“Cuando la sal pierde su sabor”, se llega a la conclusión lógica; de que ya no sirve para su fin. Y es la logica a la que apela Jesús al hablarle a los discípulos acerca de las relaciones entre los hermanos dentro de la Iglesia, y en general las relaciones con el entorno. ¿Cómo actúa la sal sobre aquello que se descompone? Actúa como elemento que conserva de la descomposición.
Esto nos lleva al argumento del artículo: “si el creyente no tiene la capacidad de convivir, trabajar e influenciar a sus pares, todas sus obras serán susceptibles al fuego”: “Si la obra de alguno se quemare, él sufrirá pérdida, si bien él mismo será salvo, aunque así como por fuego.” 1 Corintios 3:15 RVR1960
La sal, se dice que llegó a tener 14.000 usos diferentes entre las sociedades antiguas de oriente, debido a sus propiedades químicas (reguladoras, en este caso de funciones del cuerpo) y organolépticas (acción sensorial percibida por algunos o todos los sentidos).
Las principales cualidades que quiero mencionar, son:
1. La sal y su acción antiséptica: uno de los usos importantes en la antigüedad, fue la aplicación salutífera, en infecciones y heridas. Esta acción en el simbolismo bíblico se refiere al perdón y las relaciones sanas.
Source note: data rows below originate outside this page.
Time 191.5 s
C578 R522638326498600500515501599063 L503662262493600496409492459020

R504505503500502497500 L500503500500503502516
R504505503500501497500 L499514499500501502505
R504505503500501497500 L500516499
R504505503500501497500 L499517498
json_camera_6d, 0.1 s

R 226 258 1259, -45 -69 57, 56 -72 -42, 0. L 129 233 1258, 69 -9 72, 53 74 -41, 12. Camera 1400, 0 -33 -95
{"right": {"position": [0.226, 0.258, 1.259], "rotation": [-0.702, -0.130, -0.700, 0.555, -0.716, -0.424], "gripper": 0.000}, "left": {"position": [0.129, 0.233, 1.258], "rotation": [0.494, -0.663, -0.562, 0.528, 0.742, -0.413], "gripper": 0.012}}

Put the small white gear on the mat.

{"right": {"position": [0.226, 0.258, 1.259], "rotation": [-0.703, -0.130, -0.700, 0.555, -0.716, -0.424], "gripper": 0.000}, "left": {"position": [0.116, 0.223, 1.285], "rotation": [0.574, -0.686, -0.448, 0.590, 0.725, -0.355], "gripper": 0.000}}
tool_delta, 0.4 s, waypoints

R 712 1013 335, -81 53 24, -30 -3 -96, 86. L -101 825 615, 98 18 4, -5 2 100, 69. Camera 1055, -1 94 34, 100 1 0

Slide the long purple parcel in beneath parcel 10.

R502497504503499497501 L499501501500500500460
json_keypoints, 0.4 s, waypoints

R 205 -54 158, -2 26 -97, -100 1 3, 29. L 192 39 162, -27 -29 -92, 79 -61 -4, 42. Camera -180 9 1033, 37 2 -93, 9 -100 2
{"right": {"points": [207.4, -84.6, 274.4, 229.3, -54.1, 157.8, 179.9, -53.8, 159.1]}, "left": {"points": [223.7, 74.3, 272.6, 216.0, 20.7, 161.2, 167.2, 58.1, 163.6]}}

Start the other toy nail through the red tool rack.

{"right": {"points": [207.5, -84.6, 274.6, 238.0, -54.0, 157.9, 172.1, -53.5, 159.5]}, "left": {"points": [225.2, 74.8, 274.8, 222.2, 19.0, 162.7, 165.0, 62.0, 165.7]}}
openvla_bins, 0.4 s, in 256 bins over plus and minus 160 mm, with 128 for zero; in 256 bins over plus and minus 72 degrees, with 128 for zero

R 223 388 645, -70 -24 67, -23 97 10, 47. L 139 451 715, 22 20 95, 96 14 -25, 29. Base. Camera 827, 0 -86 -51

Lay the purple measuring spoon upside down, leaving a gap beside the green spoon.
Pablo a los Colosenses, les manda a sazonar sus relaciones, con sal. Esta metáfora deja claramente establecido el llamado al creyente, de responder con inteligencia emocional y responsabilidad espiritual.
Sea vuestra palabra siempre con gracia, sazonada con sal, para que sepáis cómo debéis responder a cada uno.” Colosenses 4:6 RVR1960
Jesús ya lo había determinado en su discurso del monte:
“Buena es la sal; mas si la sal se hace insípida, ¿con qué la sazonaréis? Tened sal en vosotros mismos; y tened paz los unos con los otros.” Marcos 9:50 RVR1960
2. La sal y su acción preservante: El uso más conocido ha sido en la cocina para sazonar algunos alimentos y dar más vida a los que son perecederos. Esta cualidad de la sal, se traduce de manera figurada en el creyente, como la persona que puede y tiene la capacidad de ponerle buen sabor, a una vida en descomposición de muerte por el pecado. Igualmente es el creyente un portador de vida, sobre aquellos muertos.
“Vosotros sois la sal de la tierra; pero si la sal se desvaneciere, ¿con qué será salada? No sirve más para nada, sino para ser echada fuera y hollada por los hombres.” Mateo 5:13 RVR1960.
3. La sal y su acción simbólica del pacto: Dios le demandó a Israel un ceremonial en el altar, que consistía en poner sal a todas sus ofrendas presentadas en sacrificio.
“Y sazonarás con sal toda ofrenda que presentes, y no harás que falte jamás de tu ofrenda la sal del pacto de tu Dios; en toda ofrenda tuya ofrecerás sal.” Levítico 2:13 RVR1960
La sal en las ofrendas y sacrificios, simboliza en el contexto bíblico ceremonial, la perpetuidad del pacto de Dios con su pueblo. Su fidelidad y confiabilidad; así como nuestro compromiso hacia Dios por medio de la consagración. Cuando Dios habla de la sal de su pacto, o pacto de sal; hace referencia a una práctica entre Dios e Israel, que nos traslada no la práctica sino los efectos a nosotros los creyentes. Así que, no estamos llamados a usar la sal en nuestras obras de fe, pero sí a poner en ellas, todo nuestro amor, compromiso y fidelidad simbolizadas en el mineral.
Estas tres menciones, son las más relevantes entre otras aplicaciones. Nos muestran el profundo significado de las palabras de Jesús en su sermón:
“Vosotros sois la sal de la tierra; pero si la sal se desvaneciere, ¿con qué será salada? No sirve más para nada, sino para ser echada fuera y hollada por los hombres.” Mateo 5:13 RVR1960.
En esta misión dada por Dios, se nos imputa la responsabilidad de ser uno con el mensaje bíblico, de la proclamación del Evangelio. Un mensaje que sazone, preserve y comprometa a más pecadores, con Cristo y su obra – mensaje.
“Cuando la sal pierde su sabor, no sirve más, sino para ser hollada o pisada por los hombres”. Esta referencia no significa condenación, se refiere a inutilidad. El creyente insípido es inservible para cumplir su misión. Nada de extrañar cuando validamos este pensamiento, con el pensamiento inspirado de Pablo; que nos explica que muchos creyentes se salvarán “como por fuego”, aludiendo a obras vanas que no pasarán la prueba en su día.
Ser sal no es un mero simbolismo, porque lo figurado cobra vida en nosotros a través de las acciones de fe.